Develop self-knowledge and come to a true knowledge of yourself. Self-knowledge allows every person to think more about what he or she says and does, to ensure that he or she doesn’t hurt or cause conflict in somebody. Self aware people can embrace their contradictions and inconsistencies. That helps prevent them from projecting their negative aspects onto other people.
“When you practice self-knowledge, you become a better version of yourself. You begin to understand your feelings better, clearly define your life principles and positions, and become more open by accepting the knowledge, experience, and perspectives of others.”
It is important for a person to be sincere with himself or herself and recognize that he or she is not free of stereotyped thinking. According to the expert, that’s a difficult but necessary process to answer to your own question if you are a racist or not.
Be an active listener. Active listening involves paying full and careful attention to the other person. Ms. Martinez recommends avoiding interruptions. Reflecting your understanding, clarifying information, and delicacy in sharing your own opinion are necessary to be an active listener.
“Listen to understand before you are understood.”
An active listener is an open and sincere person receptive to his or her interlocutor’s words. The main principle of effective communication is: listen to the words of the speaker for understanding, not just to determine whether the speaker is right or wrong.
Speak your truth. Courage and a willingness to take risks are necessary to be sincere when talking about race. It means that a person should be absolutely honest and candid about his or her thoughts and feelings. One should be ready to take the responsibility for one’s words. Discussions where all people say what others want to hear bring no use.

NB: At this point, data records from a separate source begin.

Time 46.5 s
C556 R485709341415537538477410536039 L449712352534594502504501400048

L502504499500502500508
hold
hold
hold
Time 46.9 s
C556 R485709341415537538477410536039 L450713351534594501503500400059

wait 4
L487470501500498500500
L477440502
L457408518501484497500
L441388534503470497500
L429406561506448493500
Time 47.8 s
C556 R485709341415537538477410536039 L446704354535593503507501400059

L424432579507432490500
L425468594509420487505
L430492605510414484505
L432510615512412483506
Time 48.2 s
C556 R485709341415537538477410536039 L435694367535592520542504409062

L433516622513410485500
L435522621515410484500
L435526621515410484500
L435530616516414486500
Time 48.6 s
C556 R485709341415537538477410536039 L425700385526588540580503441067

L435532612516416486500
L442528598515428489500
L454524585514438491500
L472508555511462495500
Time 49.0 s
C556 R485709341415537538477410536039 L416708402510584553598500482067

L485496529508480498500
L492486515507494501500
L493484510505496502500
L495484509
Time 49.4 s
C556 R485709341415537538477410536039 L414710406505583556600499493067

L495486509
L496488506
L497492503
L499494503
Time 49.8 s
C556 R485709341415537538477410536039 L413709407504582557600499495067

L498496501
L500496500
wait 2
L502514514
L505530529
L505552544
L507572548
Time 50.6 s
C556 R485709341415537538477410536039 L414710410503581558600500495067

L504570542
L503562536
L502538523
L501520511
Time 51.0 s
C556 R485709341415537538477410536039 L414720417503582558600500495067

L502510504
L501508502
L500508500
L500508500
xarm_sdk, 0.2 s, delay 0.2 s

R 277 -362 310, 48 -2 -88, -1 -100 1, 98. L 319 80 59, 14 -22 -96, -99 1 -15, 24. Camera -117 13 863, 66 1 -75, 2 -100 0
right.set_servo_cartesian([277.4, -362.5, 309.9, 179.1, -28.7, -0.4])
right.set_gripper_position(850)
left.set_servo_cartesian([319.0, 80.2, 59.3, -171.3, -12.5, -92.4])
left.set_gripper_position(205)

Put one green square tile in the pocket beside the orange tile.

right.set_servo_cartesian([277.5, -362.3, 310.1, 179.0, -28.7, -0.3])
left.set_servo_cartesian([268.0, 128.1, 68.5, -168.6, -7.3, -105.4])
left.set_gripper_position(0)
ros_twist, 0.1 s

‘Lean in’ to discomfort. Sometimes it is necessary to discard many habitual or stereotyped ideas that people may be holding onto in order to move forward. At some moments, people can experience embarrassment, confusion, anxiety, or even fear. However, it will be much easier for them to communicate with people around them over time, even when touching upon most complex topics.
Enable empathy and compassion. Empathy and compassion allow you to understand the other person’s point of view. At such moments, the conversation becomes more sincere and open. A person’s ability to feel empathy helps him or her win people’s favour and attract them to important problems and topics.
“Expect and accept that there may not be closure. It is not likely that you will resolve your personal understanding about race or another person’s racial experience in a single conversation. The more you talk about race with another person, the more you learn and the more they will learn. Authentic and productive conversations about race are continuous and always evolving.”
Antiracism is a conscious choice of every person. It requires ongoing self-awareness and personal development through life. “In the absence of making antiracist choices, we consciously or unconsciously adhere to racist ideas”, said Joynicole Martinez. The expert emphasized that the Peace 50 community established within the Summer Peace Summit in 2019 has become an important part of her life. This circle of like-minders helps Ms. Martinez feel comfortable and safe, loved and accepted. She can fulfil her potential knowing that her opinion is appreciated and respected. All those are main principles of antiracism.